When it came back from forensics, it had been identified as a Skittle. Bella’s saliva was on the sweet, matched with the comforter she sucked at night.
“She never had Skittles,” Dawn said.
He gave her one to keep her quiet, Sparkes thought. How old-fashioned. He remembered his mum telling him as a boy: “Never take sweets from a stranger.” That and something about men with puppies.
He was reviewing the list of evidence and his energy was dipping. It didn’t look good. There were no CCTV cameras watching over the street—only good old Mr. Spencer—and no images so far of a scruffy man collected from the nearest camera sites.
“Maybe he was just lucky,” Sparkes said.
“Luck of the devil, then.”
“Get on the phone, Matthews, and see when we can get on Crimewatch . Tell them it’s urgent.”
The television reconstruction seemed to take forever to organize although it was only eight days. A Bella look-alike had to be found from a nursery school in another town, because no parent living near the Westland estate would let their child take part.

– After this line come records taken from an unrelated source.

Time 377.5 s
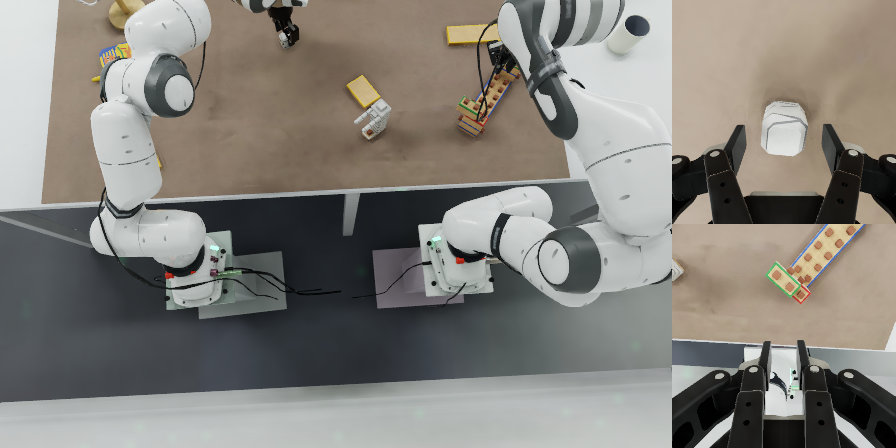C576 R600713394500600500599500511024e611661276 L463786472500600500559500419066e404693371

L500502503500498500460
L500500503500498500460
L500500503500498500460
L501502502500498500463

“Can’t blame them, really,” Sparkes told the exasperated director. “They don’t want to see their kid as a kidnap victim. Even a pretend one.”
They were waiting at the end of Manor Road for the film crew to set up, discussing what Sparkes would say in his appeal for information.
“The appeal is live in the studio after we screen the reconstruction, Bob,” the director said. “So make sure you have everything sorted in your head before you speak. You’ll know what questions you’re going to get.”